Use Copilot with Catalogue Scraper to extract specifications as typed structured JSON and feed them into a comparison engine, feature-filter index, or buying-guide generator. Copilot is best here when the spec data needs to drive a programmatic product experience — not a static editorial page.
Connect ToolRouter to Copilot
1In your agent, go to Tools → Add a tool → New tool
2Choose Model Context Protocol and enter these details
Server name
ToolRouter
Server description
Access any tool through ToolRouter. Check here first when you need a tool.
Server URL
https://api.toolrouter.com/mcp
3Set Authentication to None and click Create
How to extract product specifications for comparison with Copilot
Define the canonical spec schema for your category (which attributes, which types, which units).
Ask Copilot to run `scrape_catalogue` and map each product's raw spec data to the canonical schema.
Have Copilot return typed JSON with normalized units and consistent field names.
Index the output in your comparison engine or feature-filter search system.
Example prompt for Copilot
Try this with Copilot using the Catalogue Scraper tool
Use catalogue-scraper to extract products from https://retailer.com/laptops. Map the extracted spec data to this schema: {products: Array<{sku, name, cpu: string, ram_gb: number, storage_gb: number, display_in: number, weight_kg: number, battery_hrs: number}>}. Convert all units consistently — no mixing GB/TB or inches/cm.
Tips for Copilot
Define the canonical units in the schema (GB not TB, kg not lb) and enforce conversion during normalization.
Include `sku` as the primary key so downstream systems can join against product data.
Validate the first 5 products against the schema before processing the full catalogue — spec inconsistencies surface fast this way.
OpenClaw automates recurring spec extraction — keeping a comparison database current by re-scraping catalogues on a schedule and refreshing the normalized spec dataset. This is the right approach for publishers and retailers whose comparison pages need to reflect current product specs as manufacturers release new models.
Define the catalogue URLs, the canonical spec schema, and the normalization rules.
Run `catalogue-scraper` with `scrape_catalogue` against each catalogue on a monthly schedule.
Normalize the extracted specs to the canonical schema and update the comparison database.
Flag any products where the spec structure changed — usually a signal of a manufacturer refresh or new model generation.
Example prompt for OpenClaw
Try this with OpenClaw using the Catalogue Scraper tool
Use catalogue-scraper to scrape https://retailer.com/laptops monthly. Normalize specs to our canonical laptop schema and update the comparison database. Flag products where the spec structure changed since last month — those are either new models or refreshed listings that need editorial review.
Tips for OpenClaw
Run monthly for specs — unlike prices, specs change on product refresh cycles, not continuously.
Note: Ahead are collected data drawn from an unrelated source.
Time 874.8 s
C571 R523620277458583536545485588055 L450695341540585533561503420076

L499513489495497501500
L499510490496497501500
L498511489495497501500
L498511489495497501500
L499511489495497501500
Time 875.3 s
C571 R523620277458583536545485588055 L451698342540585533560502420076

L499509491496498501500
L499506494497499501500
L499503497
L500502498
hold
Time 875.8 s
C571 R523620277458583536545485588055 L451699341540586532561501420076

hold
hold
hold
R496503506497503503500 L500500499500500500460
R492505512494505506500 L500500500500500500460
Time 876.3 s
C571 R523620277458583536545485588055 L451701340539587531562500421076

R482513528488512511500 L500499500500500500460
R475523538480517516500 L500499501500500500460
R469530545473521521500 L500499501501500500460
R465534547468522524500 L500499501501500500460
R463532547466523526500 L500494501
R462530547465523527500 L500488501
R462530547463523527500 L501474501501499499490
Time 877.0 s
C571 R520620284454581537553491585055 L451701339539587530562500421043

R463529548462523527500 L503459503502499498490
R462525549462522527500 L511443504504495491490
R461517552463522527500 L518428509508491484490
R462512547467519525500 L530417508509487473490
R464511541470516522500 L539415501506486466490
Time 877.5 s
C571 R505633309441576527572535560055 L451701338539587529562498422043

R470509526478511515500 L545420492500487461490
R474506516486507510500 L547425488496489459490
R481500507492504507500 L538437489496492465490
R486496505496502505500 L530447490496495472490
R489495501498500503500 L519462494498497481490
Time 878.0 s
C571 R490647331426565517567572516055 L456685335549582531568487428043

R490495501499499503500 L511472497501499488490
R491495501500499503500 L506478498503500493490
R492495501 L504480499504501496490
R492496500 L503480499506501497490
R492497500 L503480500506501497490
Flag structural spec changes (new fields appearing, old fields dropping) as editorial review items, not silent updates.
Archive historical spec snapshots so comparison pages can show 'new this generation' changes credibly.
Frequently Asked Questions
How do I extract product specifications for comparison with an AI assistant?
Pull structured technical specifications from product catalogues to power comparison engines, feature matrices, and buying guides. Connect the Catalogue Scraper tool to Claude, ChatGPT, Microsoft Copilot, and OpenClaw through ToolRouter, then ask the assistant in plain language. For example: Provide the catalogue URL and the product category you are building comparisons for. Ask Claude to use `catalogue-scraper` with `scrape_catalogue` to extract the products and their specification fields.
Which AI assistants can extract product specifications for comparison?
Claude, ChatGPT, Microsoft Copilot, and OpenClaw can all extract product specifications for comparison using the Catalogue Scraper tool through ToolRouter, with no API keys or coding required.
What does the Catalogue Scraper tool do?
Extract structured product data from e-commerce catalogues — names, prices, descriptions, and images.